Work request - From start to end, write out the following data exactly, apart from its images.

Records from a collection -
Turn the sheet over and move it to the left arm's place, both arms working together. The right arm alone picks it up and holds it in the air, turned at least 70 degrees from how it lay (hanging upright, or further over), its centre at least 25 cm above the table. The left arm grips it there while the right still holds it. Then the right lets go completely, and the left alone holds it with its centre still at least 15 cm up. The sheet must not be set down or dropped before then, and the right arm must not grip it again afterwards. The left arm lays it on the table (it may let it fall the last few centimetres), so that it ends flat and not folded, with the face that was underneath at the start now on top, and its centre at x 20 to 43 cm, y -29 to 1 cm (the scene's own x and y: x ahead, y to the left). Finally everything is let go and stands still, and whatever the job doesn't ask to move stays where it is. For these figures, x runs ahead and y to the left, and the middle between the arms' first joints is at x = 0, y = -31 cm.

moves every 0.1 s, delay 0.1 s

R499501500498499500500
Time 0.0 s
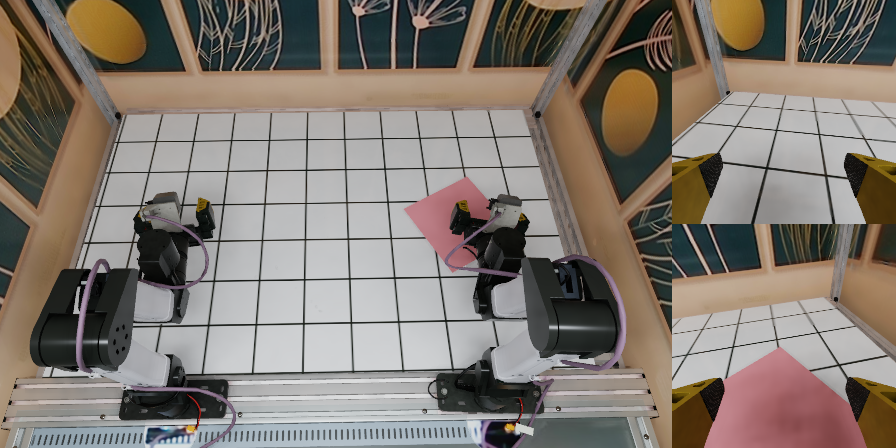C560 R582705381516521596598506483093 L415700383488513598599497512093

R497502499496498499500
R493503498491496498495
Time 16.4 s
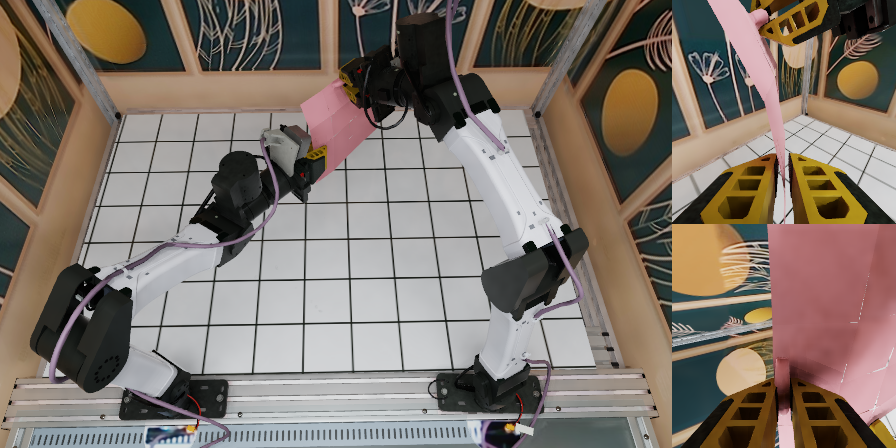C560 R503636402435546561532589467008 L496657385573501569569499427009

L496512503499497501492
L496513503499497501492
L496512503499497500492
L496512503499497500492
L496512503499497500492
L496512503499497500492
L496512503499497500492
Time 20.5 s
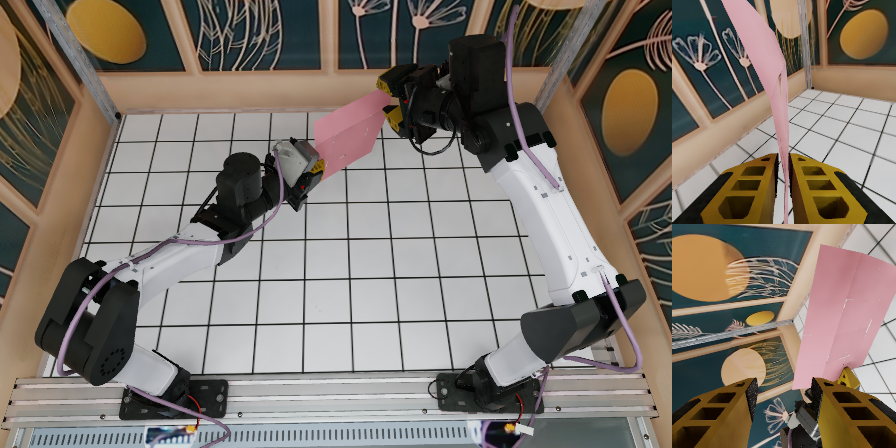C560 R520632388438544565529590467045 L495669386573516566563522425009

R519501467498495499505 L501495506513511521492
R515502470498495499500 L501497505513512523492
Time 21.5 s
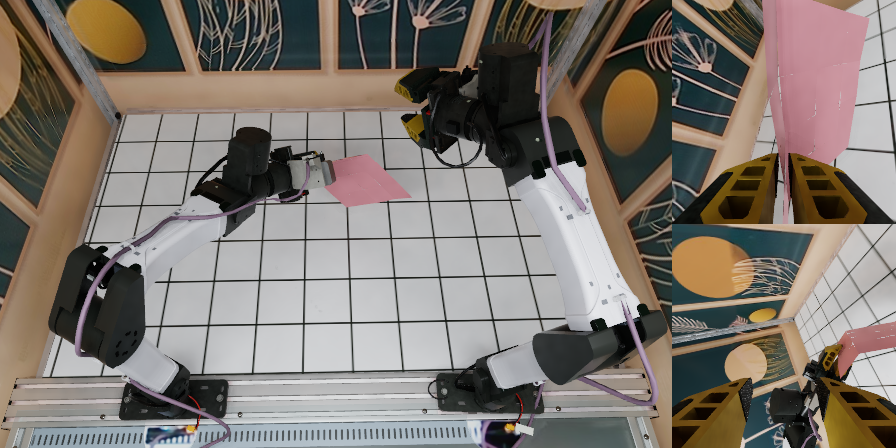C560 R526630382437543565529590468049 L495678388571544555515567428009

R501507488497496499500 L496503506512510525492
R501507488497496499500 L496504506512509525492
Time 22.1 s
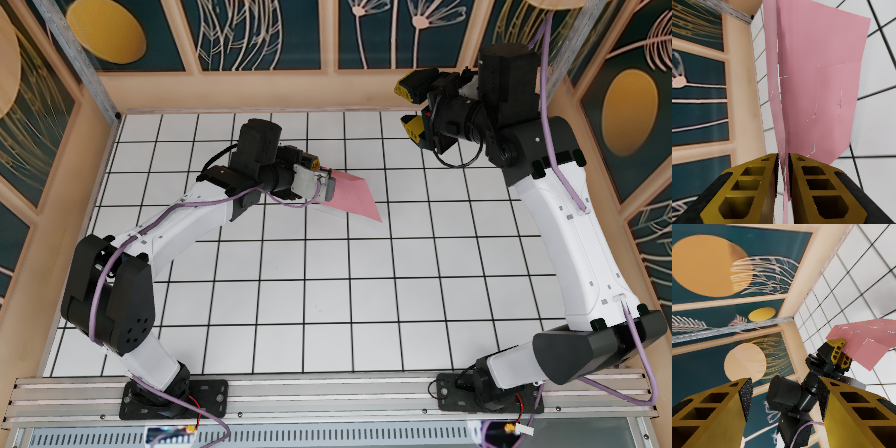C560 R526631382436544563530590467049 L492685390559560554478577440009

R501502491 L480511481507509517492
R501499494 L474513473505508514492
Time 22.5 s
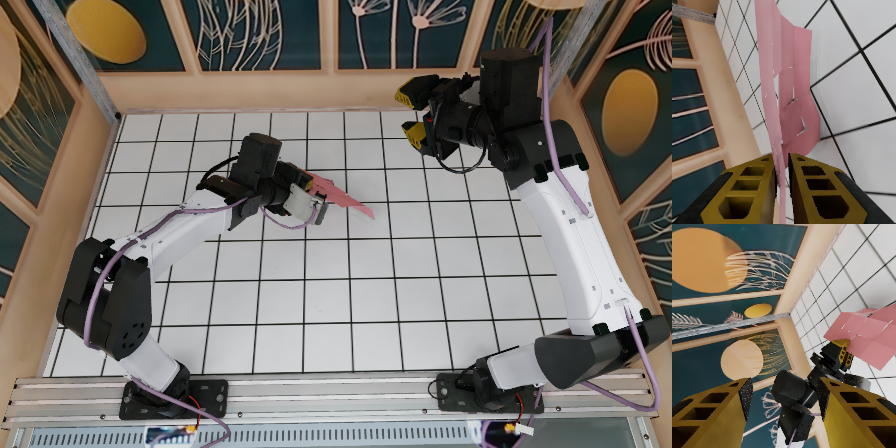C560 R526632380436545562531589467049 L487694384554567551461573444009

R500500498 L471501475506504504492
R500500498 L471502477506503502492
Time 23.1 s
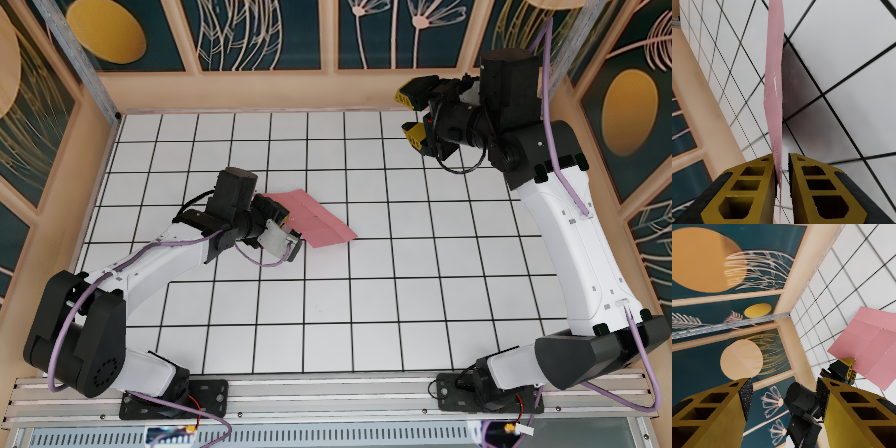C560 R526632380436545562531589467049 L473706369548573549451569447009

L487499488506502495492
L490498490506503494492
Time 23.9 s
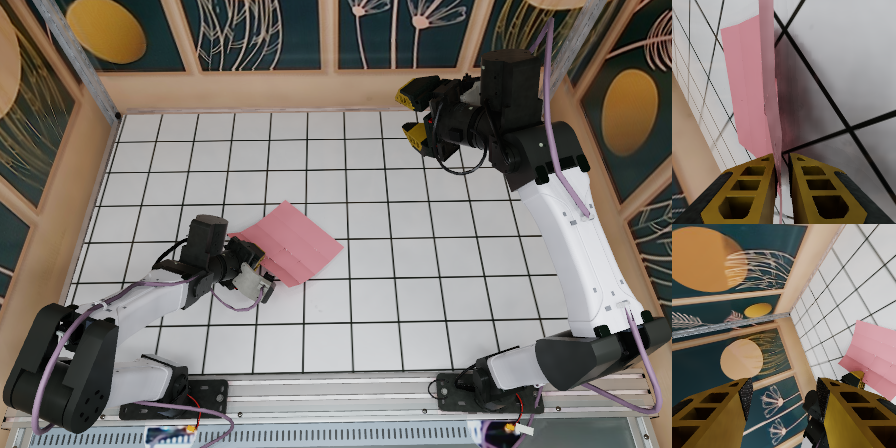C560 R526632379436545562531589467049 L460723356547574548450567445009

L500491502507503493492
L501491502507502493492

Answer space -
Turn the sheet over and move it to the left arm's place, both arms working together. The right arm alone picks it up and holds it in the air, turned at least 70 degrees from how it lay (hanging upright, or further over), its centre at least 25 cm above the table. The left arm grips it there while the right still holds it. Then the right lets go completely, and the left alone holds it with its centre still at least 15 cm up. The sheet must not be set down or dropped before then, and the right arm must not grip it again afterwards. The left arm lays it on the table (it may let it fall the last few centimetres), so that it ends flat and not folded, with the face that was underneath at the start now on top, and its centre at x 20 to 43 cm, y -29 to 1 cm (the scene's own x and y: x ahead, y to the left). Finally everything is let go and stands still, and whatever the job doesn't ask to move stays where it is. For these figures, x runs ahead and y to the left, and the middle between the arms' first joints is at x = 0, y = -31 cm.

moves every 0.1 s, delay 0.1 s

R499501500498499500500
Time 0.0 s
C560 R582705381516521596598506483093 L415700383488513598599497512093

R497502499496498499500
R493503498491496498495
Time 16.4 s
C560 R503636402435546561532589467008 L496657385573501569569499427009

L496512503499497501492
L496513503499497501492
L496512503499497500492
L496512503499497500492
L496512503499497500492
L496512503499497500492
L496512503499497500492
Time 20.5 s
C560 R520632388438544565529590467045 L495669386573516566563522425009

R519501467498495499505 L501495506513511521492
R515502470498495499500 L501497505513512523492
Time 21.5 s
C560 R526630382437543565529590468049 L495678388571544555515567428009

R501507488497496499500 L496503506512510525492
R501507488497496499500 L496504506512509525492
Time 22.1 s
C560 R526631382436544563530590467049 L492685390559560554478577440009

R501502491 L480511481507509517492
R501499494 L474513473505508514492
Time 22.5 s
C560 R526632380436545562531589467049 L487694384554567551461573444009

R500500498 L471501475506504504492
R500500498 L471502477506503502492
Time 23.1 s
C560 R526632380436545562531589467049 L473706369548573549451569447009

L487499488506502495492
L490498490506503494492
Time 23.9 s
C560 R526632379436545562531589467049 L460723356547574548450567445009

L500491502507503493492
L501491502507502493492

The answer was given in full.